= The Fall of Terra =

Tabletop miniatures game supplement

Cover art by Doug Chaffee, 1996

The Fall of Terra is a compilation of adventures that was published by FASA in 1996 for the mecha miniatures game BattleTech.

==Contents==
Comstar, the organization that controls all interstellar communications in the BattleTech universe, is being reformed. Reactionary elements have rebelled against the reforms, resulting in a war with Earth. The Fall of Terra contains sixteen missions for both BattleTech and MechWarrior that explore the battles that decided the fate of ComStar and its opponent, the ultra-orthodox faction The Word of Blake.

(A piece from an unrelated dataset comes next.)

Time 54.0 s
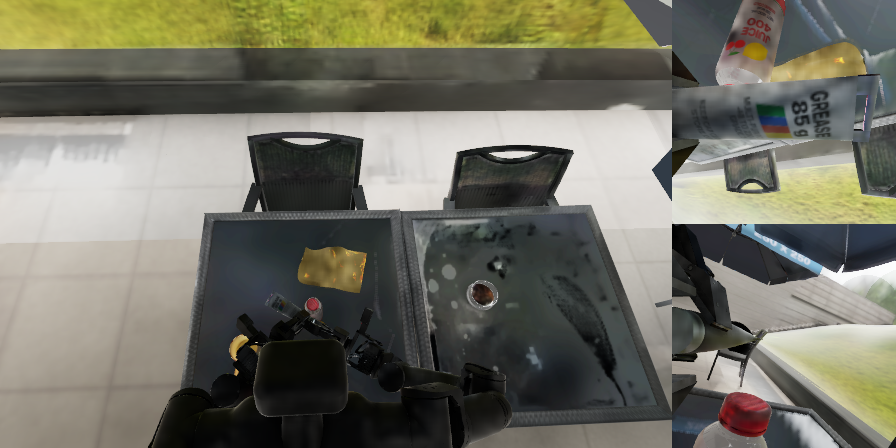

The armed forces for both ComStar and The Word of Blake are detailed, as well as notable personalities on both sides. The book also includes special rules for moving on ice, snow and mud. Some of the adventures require rules and data from previously the published source books BattleSpace, MechWarrior, and MechWarrior Companion.

==Publication history==
The science fiction mecha miniatures BattleTech was published by FASA in 1984, and quickly produced many supplements and adventures as well as a continuing meta-story. One of these supplements was The Fall of Terra, a soft-cover book by Chris Hartford and Bryan Nystul, with artwork by Tom Baxa, John Bridegroom, Storn Cook, Kevin Long, James Nelson, Mike Nielsen, and Christopher Trevas, and cover art by Doug Chaffee.

==Reception==
In the August 1997 edition of Dragon (Issue #238), Rick Swan gave a good recommendation for this book, saying, "If you’re a BattleTech veteran happy with the third edition (editions one and two are obsolete), there’s no compelling reason to invest in version four. Instead, I direct your attention The Fall of Terra, a compilation of first-rate scenarios dealing with the control of planet Earth."

In Issue 12 of the British game magazine Arcane, Alex Bund gave this a rating of 8 out of 10, saying, "For those who relish the chance to battle across the Earth, this is an excellent supplement, Praise be The Word of Blake."